I suspect better applications will use the LLM (possibly prompted differently) to guide conversations in plausibly useful directions, rather than relying on direct input. But I'm not sure the best applications will have a visible text modality at all. They may instead be e.g. interacting with third party services on your behalf, figuring out how they work by reading their websites, so you don't have to - and it's not you doing the text interaction with the LLM, but the LLM doing text interaction with other machines.

tim333 · 2024-08-06T11:45:49.000000Z

>LLMs are not tools for search

I've used them for search.
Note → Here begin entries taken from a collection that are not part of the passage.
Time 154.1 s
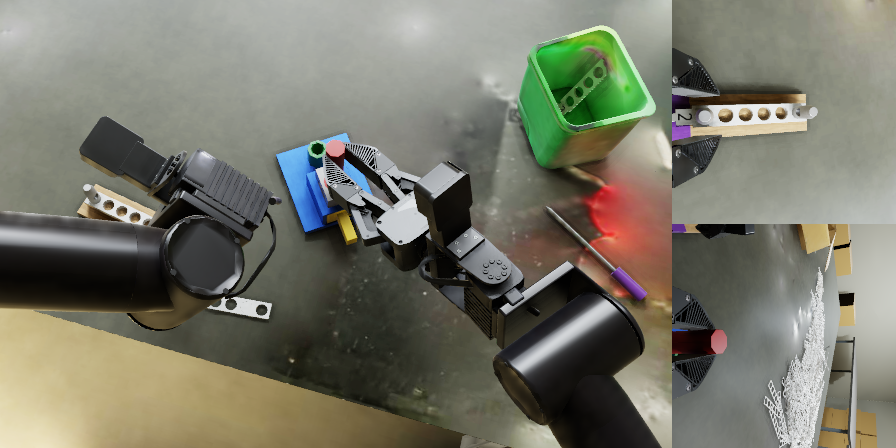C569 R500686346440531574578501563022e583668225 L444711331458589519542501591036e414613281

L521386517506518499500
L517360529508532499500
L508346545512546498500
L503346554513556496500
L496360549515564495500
They can be quite good sometimes.

I was trying to recall the brand of filling my dentist used, which was SonicFill and ChatGPT got it straight away whereas for some reason it's near impossible to get from Google.

barrkel · 2024-08-07T10:53:13.000000Z

For sure, they are good for associative and analogy searches for well connected points in concept space, but leaf nodes are totally pulled out of the ether.

E.g. you can get great translation of source code from one language to another, but without extra effort, a chunk of API methods are going to be total fiction.

Or you can search for a good day trip to make when a tourist, and it'll get the major landmarks just fine, but e.g. restaurant recommendations are probably going to be made up.